I know, this is a surprise for me as well, but a second post in as many days. Its like a Christmas miracle. I just thought I would try and keep up on reporting my boring daily life as I go.

Yesterday was a normal payday. The money slipped into and out of my bank account so fast I couldn’t even be sure I had it. Paid a little on credit, got the wife a haircut/bleach and dyed my hair black. I am now the evil whisper, a coworker thinks I need to grow back my goatee. Maybe I will, it will complete the look at least.

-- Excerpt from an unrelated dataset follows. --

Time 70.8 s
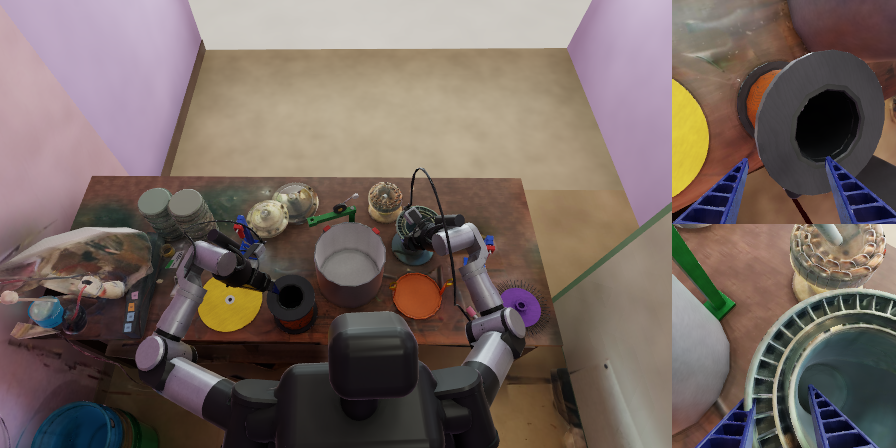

Work is going fairly well honestly. Another coworker of mine got hired at the DCAA. She is taking a 5% paycut this year, but after one year with the feds she will shoot up to GS-11. This means she will be making about 10k more than me. In another year she will be a GS-12 and that will pay about 20k more than me a year. She will wrap up the quick rise as a GS-13 in 3 years and that is making about 40k more than me. The DCAA opened up application process through October for next year. I think I will apply. It means if I got hired in the next round it would be about this time of year and I will have hit my fifth year here at SAO, thus vesting the retirement I have put in.

Gaming life is going pretty slow at the moment. I had to put one of our games on hold until fall at least (I suspect when I start the second game again in the fall it will be Shadowrun, I just can’t get enough interest in the GURPS Partisan game). Also in the three months wife and I are developing the online capability. I know I have several people available online, so we will see how that goes.

Relationship wise things are great. The wife and I are getting along fabulously, and I go on vacation starting Saturday. We also went to the Everett Poly Munch last Friday. That was pretty cool. We met several nice people and we may do breakfast with them at the Hitching Post on Sunday. We also got invited to a lot of different events. I am still a little nervous about that, but I am taking it slowly and if I don’t feel comfortable I won’t do it.